Wastewater Treatment

Food & Beverage: Efficient Aeration

Aeration technology beneficial to food & beverage industry treatment options
March 2, 2016
4 min read

About the author: Jim Lauria is vice president, sales and marketing, for Mazzei. Lauria can be reached at [email protected].

One of the great challenges in the food and beverage industry—and great distractions, because it is about as far from the core business as it can possibly be—is wastewater treatment. Vegetable packing plants, wineries, breweries, dairy processing operations and other facilities are water-intensive from the start, and their wastewater can be high in biochemical and chemical oxygen demand (BOD and COD), organics and nutrients. The wastewater can also be loaded with fats, oils and grease (FOG), total suspended solids (TSS) and pathogens. And then there’s odor, the byproduct of chemically rich wastewater and the microbes that love it. 

With all the attention paid to water quality and eutrophication in streams and lakes, as well as the public relations pressure to be a good neighbor, managing wastewater efficiently and effectively is vital to the food processing business. 

It also is vital to the business resiliency of the operation. Good wastewater management can reduce expenses and also create an additional source of treated water for a wide range of plant functions. In areas where water is a limiting factor in business growth—due to scarcity or expense—tapping into wastewater as a resource makes great business sense.

A Challenging Task

Wastewater treatment in food processing facilities comes with special technical challenges. Volumes often are large. The quality—in pollutant load—can change from batch to batch, complicating chemical or activated sludge treatments. 

For these reasons, proper aeration can be a highly effective tool for secondary wastewater management. But if aeration is not adequate or incomplete—failing to treat the entire depth of a pond—anaerobic bacteria can create odor compounds including hydrogen sulfide and methane.

A challenge in aeration circles is that many managers’ impression of aeration is a system of “eggbeaters”: a flotilla of rotating paddles, each with its own motor, churning furiously to incorporate air into the pond. However, even the most powerful surface aerators can only push oxygen 6 ft deep into the lagoon; after all, they are fighting the physics of bubbles that naturally float to the surface.

Air Injection

More efficient systems, utilizing Venturi injectors and mixing nozzles, make wastewater aeration more feasible for small and medium-sized food processing operations. In such systems, a fraction of wastewater from a pre-selected location in the pond is first pumped through Venturi injectors. 

This aerated sidestream then is released and mixed with the bulk water in the lagoon via nozzle arrays at the bottom of the pond, optimally situated in order to facilitate complete mixing with minimal energy use. The geometry of the injectors results in a pressure differential, drawing air in through a suction port to mix with the fluid.

Such air injection systems require minimal energy and no chemicals. They work in tanks and ponds no matter how deep, enabling a reduced footprint. There is no splashing, minimizing worker or neighbor exposure to aerosols. Overall maintenance is minimal—the injectors and nozzles have no moving parts, and the onshore pump is the only mechanical element.

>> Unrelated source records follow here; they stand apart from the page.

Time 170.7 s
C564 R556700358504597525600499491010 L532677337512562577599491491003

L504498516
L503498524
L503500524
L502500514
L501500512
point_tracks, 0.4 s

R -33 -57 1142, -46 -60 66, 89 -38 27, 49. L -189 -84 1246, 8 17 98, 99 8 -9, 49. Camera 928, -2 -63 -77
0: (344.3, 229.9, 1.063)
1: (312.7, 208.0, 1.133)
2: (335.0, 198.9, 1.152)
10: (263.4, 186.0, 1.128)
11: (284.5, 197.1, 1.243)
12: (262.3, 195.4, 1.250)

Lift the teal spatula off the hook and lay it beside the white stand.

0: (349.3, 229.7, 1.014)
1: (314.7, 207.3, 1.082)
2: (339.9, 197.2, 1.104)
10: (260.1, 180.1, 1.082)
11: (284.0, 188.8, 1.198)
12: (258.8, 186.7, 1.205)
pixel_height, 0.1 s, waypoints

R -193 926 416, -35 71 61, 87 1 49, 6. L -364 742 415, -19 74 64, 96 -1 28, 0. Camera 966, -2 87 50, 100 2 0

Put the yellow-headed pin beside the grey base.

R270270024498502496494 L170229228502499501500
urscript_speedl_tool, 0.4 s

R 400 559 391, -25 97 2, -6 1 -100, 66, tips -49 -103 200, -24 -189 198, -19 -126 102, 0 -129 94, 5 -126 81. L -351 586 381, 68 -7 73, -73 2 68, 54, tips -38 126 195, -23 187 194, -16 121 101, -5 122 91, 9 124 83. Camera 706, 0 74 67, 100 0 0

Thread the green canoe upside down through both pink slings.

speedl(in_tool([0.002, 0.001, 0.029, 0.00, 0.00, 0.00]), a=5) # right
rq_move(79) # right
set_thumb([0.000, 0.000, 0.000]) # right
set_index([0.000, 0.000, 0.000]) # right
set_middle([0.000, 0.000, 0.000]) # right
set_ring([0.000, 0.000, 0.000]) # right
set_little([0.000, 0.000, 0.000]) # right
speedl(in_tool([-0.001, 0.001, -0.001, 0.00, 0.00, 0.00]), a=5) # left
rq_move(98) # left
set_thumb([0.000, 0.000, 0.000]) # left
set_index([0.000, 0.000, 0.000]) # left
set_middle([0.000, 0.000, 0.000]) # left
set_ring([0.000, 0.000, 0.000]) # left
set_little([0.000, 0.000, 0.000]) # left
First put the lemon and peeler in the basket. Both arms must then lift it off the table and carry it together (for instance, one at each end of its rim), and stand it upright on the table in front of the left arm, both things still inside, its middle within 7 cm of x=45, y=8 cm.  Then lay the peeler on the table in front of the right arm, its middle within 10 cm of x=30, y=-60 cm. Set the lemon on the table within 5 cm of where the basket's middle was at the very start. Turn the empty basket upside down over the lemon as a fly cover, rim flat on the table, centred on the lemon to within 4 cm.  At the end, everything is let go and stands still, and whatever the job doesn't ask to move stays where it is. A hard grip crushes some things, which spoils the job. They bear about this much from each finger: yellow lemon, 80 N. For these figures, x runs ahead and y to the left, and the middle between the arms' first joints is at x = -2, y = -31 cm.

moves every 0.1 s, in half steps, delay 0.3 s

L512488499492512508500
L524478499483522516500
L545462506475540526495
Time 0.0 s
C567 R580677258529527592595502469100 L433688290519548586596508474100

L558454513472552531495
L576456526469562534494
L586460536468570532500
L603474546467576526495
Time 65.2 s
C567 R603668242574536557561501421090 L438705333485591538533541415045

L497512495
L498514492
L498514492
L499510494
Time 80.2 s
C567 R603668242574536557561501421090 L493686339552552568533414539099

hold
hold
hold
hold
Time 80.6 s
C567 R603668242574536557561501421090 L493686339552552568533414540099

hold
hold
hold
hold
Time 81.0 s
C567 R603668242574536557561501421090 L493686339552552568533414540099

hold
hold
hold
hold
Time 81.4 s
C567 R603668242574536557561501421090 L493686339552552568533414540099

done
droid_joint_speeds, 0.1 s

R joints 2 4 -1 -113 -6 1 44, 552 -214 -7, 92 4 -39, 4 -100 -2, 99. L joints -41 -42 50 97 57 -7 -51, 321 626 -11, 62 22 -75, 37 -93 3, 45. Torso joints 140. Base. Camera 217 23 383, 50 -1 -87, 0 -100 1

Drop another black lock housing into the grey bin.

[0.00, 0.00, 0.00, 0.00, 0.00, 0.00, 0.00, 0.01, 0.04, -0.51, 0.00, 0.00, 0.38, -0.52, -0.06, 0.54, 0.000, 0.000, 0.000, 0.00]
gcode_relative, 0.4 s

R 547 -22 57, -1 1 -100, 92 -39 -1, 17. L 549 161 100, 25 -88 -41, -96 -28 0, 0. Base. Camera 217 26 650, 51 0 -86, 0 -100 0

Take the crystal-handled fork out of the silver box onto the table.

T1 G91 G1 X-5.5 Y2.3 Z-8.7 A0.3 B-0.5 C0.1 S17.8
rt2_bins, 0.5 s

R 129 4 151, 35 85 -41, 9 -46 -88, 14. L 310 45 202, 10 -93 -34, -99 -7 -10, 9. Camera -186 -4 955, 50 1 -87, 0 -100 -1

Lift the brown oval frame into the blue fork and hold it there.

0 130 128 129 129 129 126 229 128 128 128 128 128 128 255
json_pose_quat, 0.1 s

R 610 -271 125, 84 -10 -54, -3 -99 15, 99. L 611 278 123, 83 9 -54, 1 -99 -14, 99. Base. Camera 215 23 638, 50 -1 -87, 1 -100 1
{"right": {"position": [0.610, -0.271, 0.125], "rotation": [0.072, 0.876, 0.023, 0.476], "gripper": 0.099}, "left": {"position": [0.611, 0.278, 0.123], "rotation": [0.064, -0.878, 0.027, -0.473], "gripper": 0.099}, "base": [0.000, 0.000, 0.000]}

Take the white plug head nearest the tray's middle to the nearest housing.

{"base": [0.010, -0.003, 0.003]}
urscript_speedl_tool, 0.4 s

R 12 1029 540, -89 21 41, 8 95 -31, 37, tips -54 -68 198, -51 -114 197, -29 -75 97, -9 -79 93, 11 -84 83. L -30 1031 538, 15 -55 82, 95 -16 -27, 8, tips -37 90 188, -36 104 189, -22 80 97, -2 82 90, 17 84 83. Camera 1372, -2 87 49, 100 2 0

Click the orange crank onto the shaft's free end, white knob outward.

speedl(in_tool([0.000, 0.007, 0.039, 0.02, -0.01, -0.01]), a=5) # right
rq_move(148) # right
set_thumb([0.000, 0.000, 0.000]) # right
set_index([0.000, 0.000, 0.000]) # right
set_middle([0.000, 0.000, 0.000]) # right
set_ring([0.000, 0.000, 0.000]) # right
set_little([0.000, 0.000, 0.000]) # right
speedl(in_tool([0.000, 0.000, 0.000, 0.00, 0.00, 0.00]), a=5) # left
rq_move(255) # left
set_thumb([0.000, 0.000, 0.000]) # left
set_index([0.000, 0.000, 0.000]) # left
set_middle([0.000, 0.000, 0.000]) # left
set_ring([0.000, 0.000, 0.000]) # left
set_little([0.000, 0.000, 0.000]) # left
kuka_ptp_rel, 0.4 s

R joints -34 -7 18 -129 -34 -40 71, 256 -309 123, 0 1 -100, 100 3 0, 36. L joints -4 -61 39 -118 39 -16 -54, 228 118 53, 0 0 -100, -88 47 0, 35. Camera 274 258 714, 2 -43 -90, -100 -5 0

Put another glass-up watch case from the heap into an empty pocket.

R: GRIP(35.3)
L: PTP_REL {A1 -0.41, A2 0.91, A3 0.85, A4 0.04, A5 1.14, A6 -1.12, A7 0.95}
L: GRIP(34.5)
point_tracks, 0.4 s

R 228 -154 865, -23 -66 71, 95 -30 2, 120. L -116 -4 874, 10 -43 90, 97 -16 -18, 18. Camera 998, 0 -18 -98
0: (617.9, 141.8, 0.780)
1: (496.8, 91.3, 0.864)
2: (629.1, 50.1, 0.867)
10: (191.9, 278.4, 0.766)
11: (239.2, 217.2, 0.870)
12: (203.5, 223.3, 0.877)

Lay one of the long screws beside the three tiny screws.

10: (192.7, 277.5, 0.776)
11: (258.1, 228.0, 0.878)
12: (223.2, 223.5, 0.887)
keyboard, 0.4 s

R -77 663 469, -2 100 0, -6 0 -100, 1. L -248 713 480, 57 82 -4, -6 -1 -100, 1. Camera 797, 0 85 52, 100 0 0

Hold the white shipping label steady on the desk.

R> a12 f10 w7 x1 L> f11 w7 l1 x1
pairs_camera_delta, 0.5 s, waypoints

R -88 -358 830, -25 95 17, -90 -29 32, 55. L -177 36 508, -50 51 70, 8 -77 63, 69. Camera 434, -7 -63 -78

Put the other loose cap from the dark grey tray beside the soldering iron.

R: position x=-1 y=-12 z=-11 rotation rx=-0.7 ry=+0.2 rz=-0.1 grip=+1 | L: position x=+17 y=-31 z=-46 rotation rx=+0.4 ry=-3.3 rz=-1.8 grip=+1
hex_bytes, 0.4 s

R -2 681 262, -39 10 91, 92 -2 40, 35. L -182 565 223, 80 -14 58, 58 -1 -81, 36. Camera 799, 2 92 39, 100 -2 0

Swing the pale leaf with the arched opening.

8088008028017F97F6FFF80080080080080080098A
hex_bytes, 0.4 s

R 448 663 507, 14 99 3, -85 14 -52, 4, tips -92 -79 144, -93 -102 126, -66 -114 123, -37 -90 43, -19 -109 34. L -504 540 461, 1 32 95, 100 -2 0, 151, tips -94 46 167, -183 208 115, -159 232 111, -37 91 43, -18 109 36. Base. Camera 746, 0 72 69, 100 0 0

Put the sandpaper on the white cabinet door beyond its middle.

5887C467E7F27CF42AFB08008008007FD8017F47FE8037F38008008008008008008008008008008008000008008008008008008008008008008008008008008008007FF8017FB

Processing plants that want to introduce an aeration step before wastewater is introduced to the pond—or want to introduce tertiary treatment with ozone or oxygen prior to wastewater discharge or reuse—can instead use the same principles of physics in a Pipeline Flash Reactor (PFR) system. As with the pond aeration system, gas is drawn into a sidestream flow through Venturi injectors and thoroughly aerated without the need for moving parts. Specially designed and optimally arrayed nozzles on each side of a length of pipeline inject the gas/liquid mixture into the bulk flow, using the physics of the pipeline and nozzles to maximize mixing and gas transfer.

CFD Modeling

Because they do not rely on pumps to overcome gas transfer challenges with horsepower, PFRs and pond injection systems must be carefully analyzed using computational fluid dynamics (CFD) to ensure optimum sizing and placement of each injector and nozzle. 

Venturi injection nozzle energy needs are quite low, as long as careful pump specifications are encompassed. Pump horsepower, pipe diameters and oxygen transfer rates are set based on the volume and profile of the pond as well as the biochemical targets for the system. For instance, a facility eager to reduce BOD in its wastewater lagoon may utilize a larger pump and more nozzles to maximize gas transfer, while a plant just trying to eliminate odor complaints may be able to succeed with fewer injectors and less oxygen. Discharge standards, downstream treatment processes or reuse targets for treated wastewater also can guide aeration system specifications.